Wan Tobat, satu-satunya orang yang melepas kepergian buya. Tukang pangkas itu sudah berkali-kali meyakinkan orang-orang bahwa buya Ibrahim Mufti pergi berjihad, memadamkan api yang hendak meluluhlantakkan Baitullah di Mekah. Tapi, mereka masih sukar mempercayai kebenaran cerita Wan Tobat, antara percaya dan tidak. Malah ada yang menganggap kesaksian itu mengada-ada, tak masuk akal, omong kosong yang dibuat-buat.
’’Buya itu wali. Dalam sekali kerdipan mata, beliau bisa tiba di Mekah.’’
’’Andai bumi yang bulat ini ada tangkainya serupa buah Manggis, buya akan menjinjingnya ke mana-mana.’’
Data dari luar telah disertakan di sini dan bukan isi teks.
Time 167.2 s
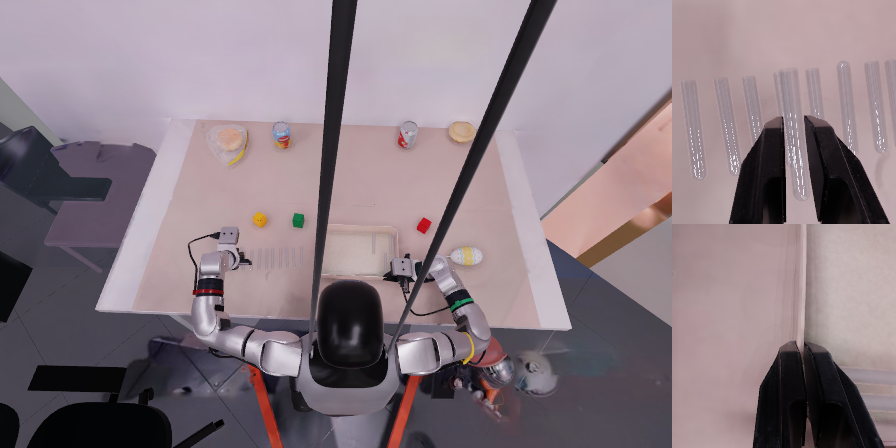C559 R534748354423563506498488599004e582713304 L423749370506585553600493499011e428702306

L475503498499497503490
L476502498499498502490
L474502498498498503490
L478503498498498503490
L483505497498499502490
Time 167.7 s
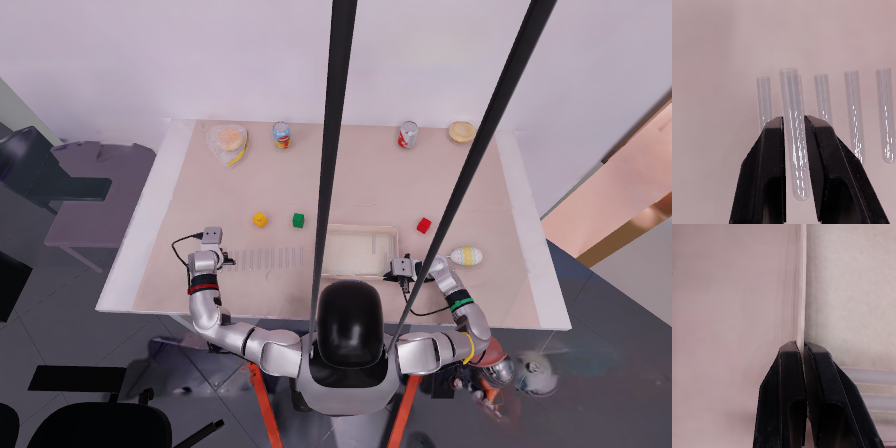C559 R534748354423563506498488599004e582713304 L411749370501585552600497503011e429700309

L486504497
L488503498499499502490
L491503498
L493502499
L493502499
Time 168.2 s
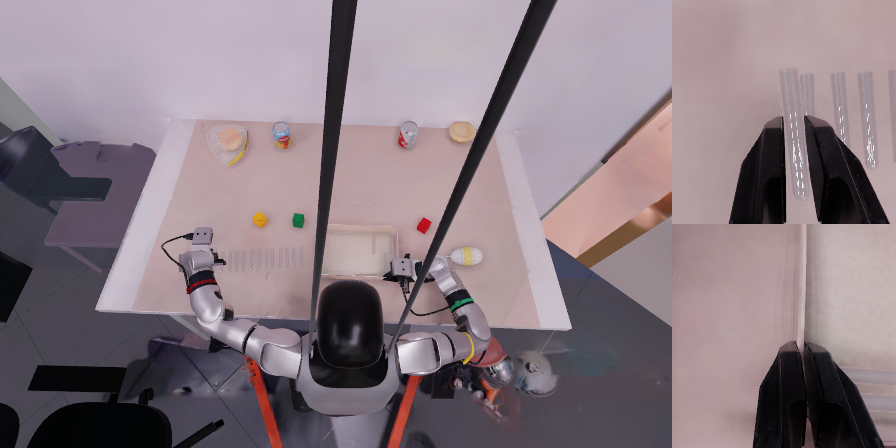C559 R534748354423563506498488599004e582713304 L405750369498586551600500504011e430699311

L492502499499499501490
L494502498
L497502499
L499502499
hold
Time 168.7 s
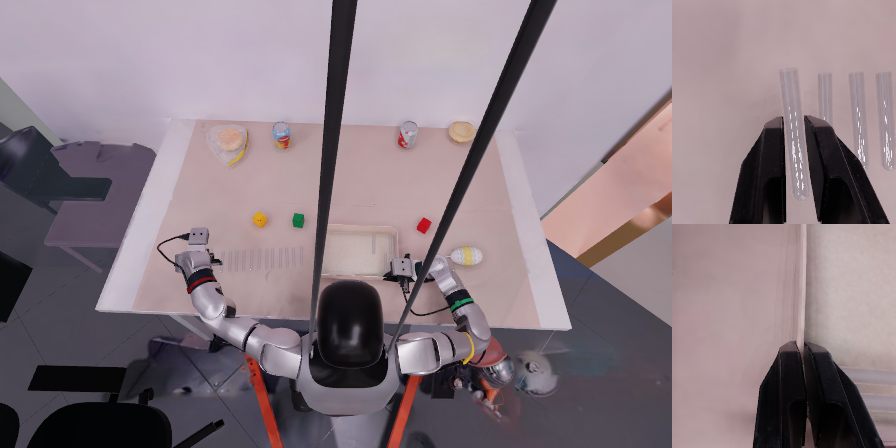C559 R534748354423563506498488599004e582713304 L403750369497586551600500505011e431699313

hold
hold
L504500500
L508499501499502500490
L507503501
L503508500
’’Apa lagi yang kalian sangsikan?’’
Berbulan-bulan, peristiwa menghilangnya buya masih menjadi duri dalam daging bagi orang-orang Taram. Mereka sulit menerima kenyataan. Apa mau dikata, Buya sungguh-sungguh telah tiada. Kesangsian mereka pada keterangan Wan Tobat terjawab setelah mendengar cerita dari Wan Tongkin. Warga kampung sebelah, yang pulang setelah berpuluh tahun hidup dan tinggal di tanah suci. Semula Wan Tongkin mendalami ilmu-ilmu agama di Mekah. Setelah pendidikannya tamat, ia tidak kembali pulang ke kampung. Tapi memilih menjadi pedagang lukisan kaligrafi dan kopiah haji di wilayah sekitar Masjid al-Haram. Meluap-meluap lelaki ringkih itu berkisah tentang peristiwa kebakaran Ka’bah, beberapa hari sebelum kepulangannya.
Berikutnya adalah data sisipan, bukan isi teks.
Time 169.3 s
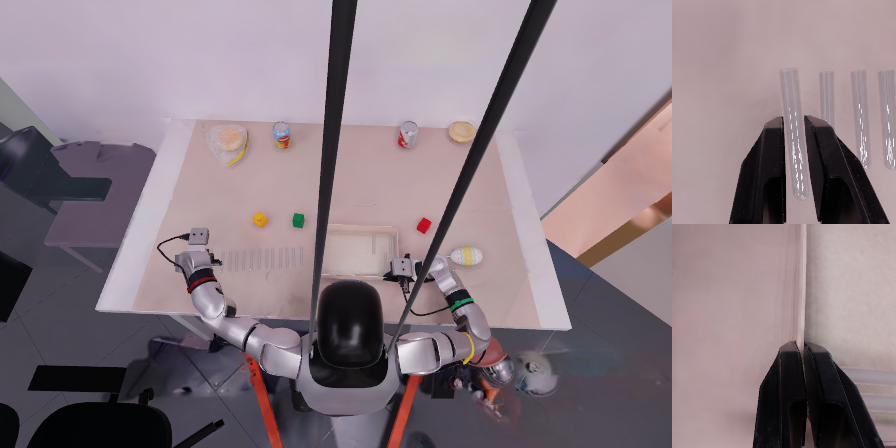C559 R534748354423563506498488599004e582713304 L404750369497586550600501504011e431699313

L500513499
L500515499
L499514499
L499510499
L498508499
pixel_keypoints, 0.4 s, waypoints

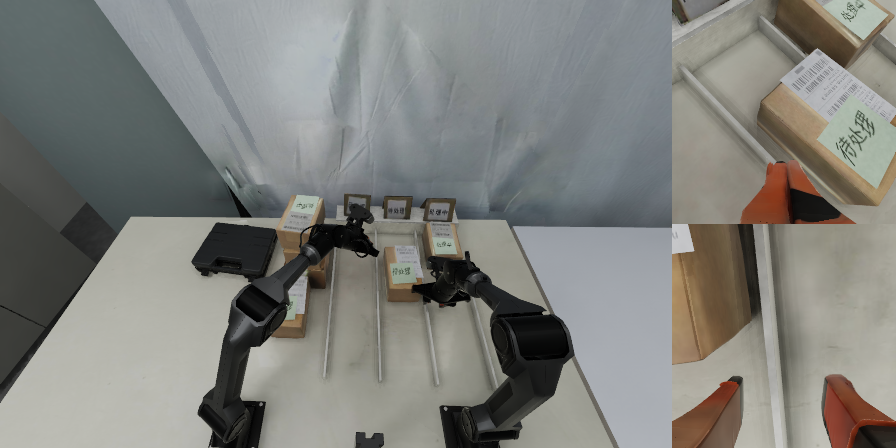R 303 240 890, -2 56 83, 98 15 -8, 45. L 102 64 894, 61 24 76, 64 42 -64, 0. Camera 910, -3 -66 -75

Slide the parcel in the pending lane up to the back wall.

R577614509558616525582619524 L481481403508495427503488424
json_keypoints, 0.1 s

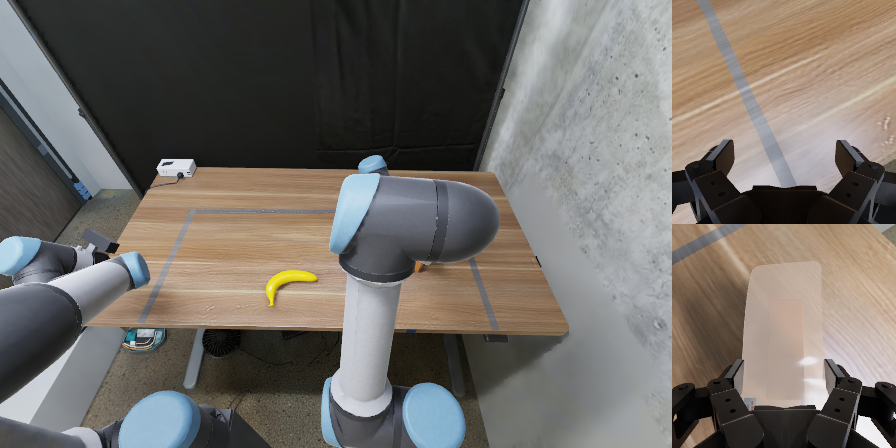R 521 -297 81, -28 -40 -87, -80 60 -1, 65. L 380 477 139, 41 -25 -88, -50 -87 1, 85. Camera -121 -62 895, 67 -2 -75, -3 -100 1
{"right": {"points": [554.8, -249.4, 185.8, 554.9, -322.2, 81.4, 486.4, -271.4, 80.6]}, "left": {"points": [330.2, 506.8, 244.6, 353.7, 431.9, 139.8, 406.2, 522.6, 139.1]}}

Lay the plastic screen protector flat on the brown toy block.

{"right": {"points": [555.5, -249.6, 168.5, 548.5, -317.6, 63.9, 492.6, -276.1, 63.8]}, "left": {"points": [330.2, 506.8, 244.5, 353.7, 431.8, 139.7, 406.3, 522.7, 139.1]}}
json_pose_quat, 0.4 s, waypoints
’’Baitullah nyaris hangus jadi abu.’’
’’Siapa yang memadamkan api itu?’’ tanya orang-orang.
’’Untunglah ada seorang lelaki tua. Secepat kilat, ia meloncat ke puncak Ka’bah. Dari ujung tongkatnya mengucur air. Deras, seperti air yang muncrat dari selang pemadam kebakaran. Sekejap, api yang menjalar-jalar itu padam.’’
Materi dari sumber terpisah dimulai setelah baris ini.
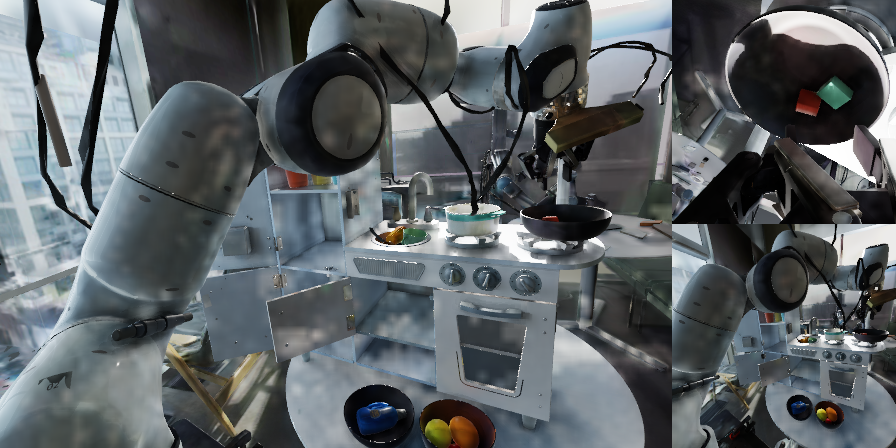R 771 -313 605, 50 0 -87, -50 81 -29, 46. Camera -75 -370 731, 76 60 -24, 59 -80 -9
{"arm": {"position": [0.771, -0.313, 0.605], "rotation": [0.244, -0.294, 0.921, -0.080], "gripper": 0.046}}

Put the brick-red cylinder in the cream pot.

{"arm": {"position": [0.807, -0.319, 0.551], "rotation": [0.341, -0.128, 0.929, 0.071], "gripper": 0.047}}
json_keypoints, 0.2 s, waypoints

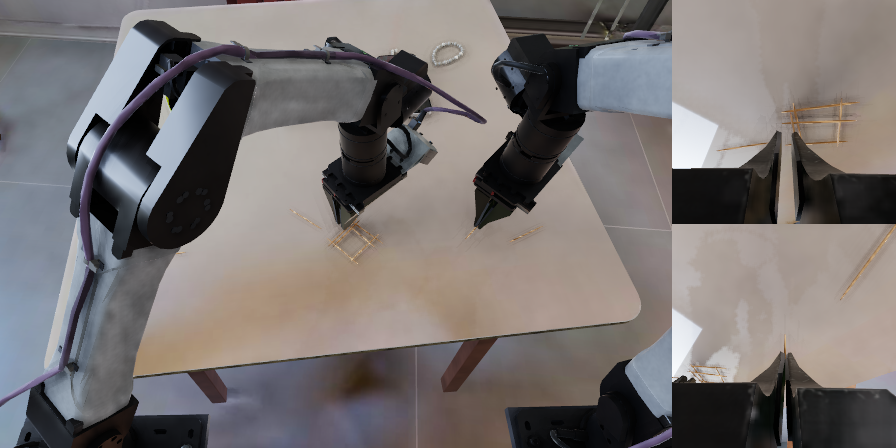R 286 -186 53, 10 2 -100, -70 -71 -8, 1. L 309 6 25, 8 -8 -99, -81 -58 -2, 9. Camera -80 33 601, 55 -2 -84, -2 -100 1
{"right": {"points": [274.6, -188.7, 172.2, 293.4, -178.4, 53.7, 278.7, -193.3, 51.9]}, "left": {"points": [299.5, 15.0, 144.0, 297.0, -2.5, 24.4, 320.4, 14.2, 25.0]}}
’’Masih ingat ciri-ciri orang itu?’’
’’Agak ganjil. Kepalanya culun sebelah. Sebelah kiri gundul, sebelah kanan masih ada rambut.’’
Sepeninggal buya, pengajian tasawuf dilanjutkan oleh tiga orang murid kesayangan buya Ibrahim Mufti. Haji Malih, Haji Amak dan Haji Djamil. Mereka juga memiliki banyak keistimewaan seperti buya. Dari Haji Djamil, orang-orang Taram menjawab wasiat tentang buya. Ia pernah bermimpi bertemu arwah buya. Ternyata, tak lama setelah peristiwa kebakaran Ka’bah, buya meninggal. Dalam mimpi itu, Haji Djamil bermohon agar buya memberitahukan di mana beliau dikuburkan. Agar kelak orang-orang Taram dapat berziarah ke makam beliau.
’’Bila muncul cahaya di malam bukan terang bulan, di sanalah saya.’’
’’Bagaimana cara kami mengenali cahaya itu?’’
’’Menggumpal, membulat, dan membesar seperti bola api. Melayang-layang dan berputar seperti gasing. Galilah kuburan persis di setentang cahaya itu! Di sanalah makam saya.’’
Bilal dan Katik sudah tiada. Begitu pun orang-orang yang dulu setia menjaga Surau Tuo dan makam buya. Satu per satu meninggal, hingga tak ada lagi yang tahu sejarah surau dan makam keramat itu. Surau lengang. Tak ada hiruk suara anak-anak mengeja alif-ba-ta. Tak ada salat berjamaah, pengajian, apalagi wirid. Surau kotor, kumuh dan berdebu. Sama seperti makam buya yang tak terawat, penuh rumput dan berlumut.
Tapi, Kepala Bandar makin ramai. Mungkin karena suasananya tenang dan sejuk. Airnya jernih, ikannya jinak. Setiap hari berpuluh-puluh pasang muda-mudi (laki-laki dan perempuan) berboncengan sepeda motor beriring-iringan menuju lokasi mata air tertua itu. Di balik semak-semak sepanjang pinggir sungai, tersedia pondok-pondok bambu yang disewakan bagi setiap pasangan. Mereka leluasa berbuat apa saja. Tanpa ada yang mengusik dan menganggu. Tak ada yang tahu, Kepala Bandar yang sudah mesum dan penuh maksiat itu, dulu tempat suci yang dihormati. Konon, buya Ibrahim Mufti pernah menancapkan tongkat keramatnya untuk memperoleh mata air. Di sana pula buya kerap berdoa, memohon keberkahan dan kelimpahan rezeki bagi orang-orang Taram.